They use jinja2 templated json... and there are hundreds of lines for their "simple" examples.

Even the "hello world" type example of proxying to google is a mess https://github.com/lyft/envoy/blob/master/configs/google_com...

5 comments

This is a battle that repeats itself ever so often. Same deal with kubernetes config files.

It's the same opinionated positions of puppet vs chef/ansible. Building the tooling in the form of an embedded programming language (lua for nginx, python for ansible) is so much better.

But that is a much more polarising position to take. It's politically untenable. Ruby engineers will say no to python and vice versa... So you start arriving at Json or XML based configurations which are a programmatic neutral ground.

IMHO lua-jit occupies the same political neutrality as XML.

I love how history repeats itself.

I remember everyone complaining about Spring and similar having these massive XML configuration files, and then people said "never again!", and moved to very simple JSON formats for their frameworks. And then everyone adds a little bit to the best practices, and over time we get this, again.

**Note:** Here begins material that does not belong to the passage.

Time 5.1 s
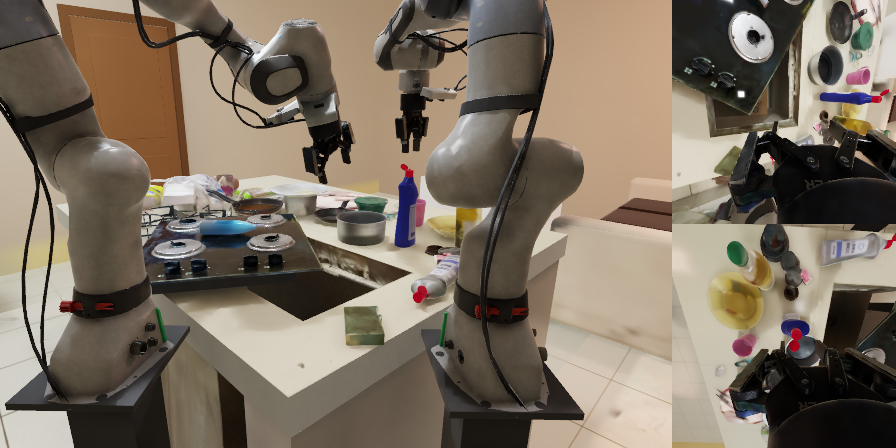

Seriously. How about we just call it EJB 4.0?
JSON Server Faces™
I tried to give it a try, and gave up for now.

1. quite hard to "give it a spin" without using docker (vomit). I eventually found some random github repo that had centos7 compatible build scripts, and it took quite a while to compile it on a test vm since it had to build gcc and a ton of other stuff. Not sure why they can't just supply a static binary "release".

2. The config really is a mess. I managed to get something almost working (only / requests went through the proxy, but nothing else for some reason, even though I was using a prefix config). There aren't really any good example configs I could find either. There is a weird config builder script with json templates in the configs dir, but it just seemed to spew out some preconfigured madness.

I am sure it works great and has more tunables than you can shake a stick at, but for now it seems to be only usable by people who have lots of time to invest in trying it out.

That's how they use it, that's not how you have to choose to use it. It is one of the most tedious aspects of the tool but all the different aspects exist for a reason, there just needs to be an easy mode for people starting off.
The example you linked isn't so bad. Perhaps a bit verbose for a simple example. The formatting of the json is ugly though, and I think they would do better to not collapse the whitespace inside arrays.
Seems like they could have used something a bit nicer to work with too (yaml, libucl, hocon, etc). I am honestly getting tired of editing fiddly json (no comments, last element in list can't have a comma, etc) all over the place.
You can use hjson for human editable json.

http://hjson.org/try.html

Human editable json, with comments, and doesn't kill you for a lack of trailing comma.

Available libraries in tons of languages.

That actually looks pretty nice. Thanks for the link!
Given Google's involvement, I am wondering why they did not choose jsonnet?
Hopefully, it was avoided on purpose because it's a complete nightmare to use.
Honest question: How so?

I have not used it in anger - just played around with it.

Too much indirection.

You get big files filled with variables, loaded from other big files also full of variables. It's hard to know what you are setting after a while or where it comes from.

After a while playing with configuration systems, I'm starting to think that configuration should just be hardcoded once and for all.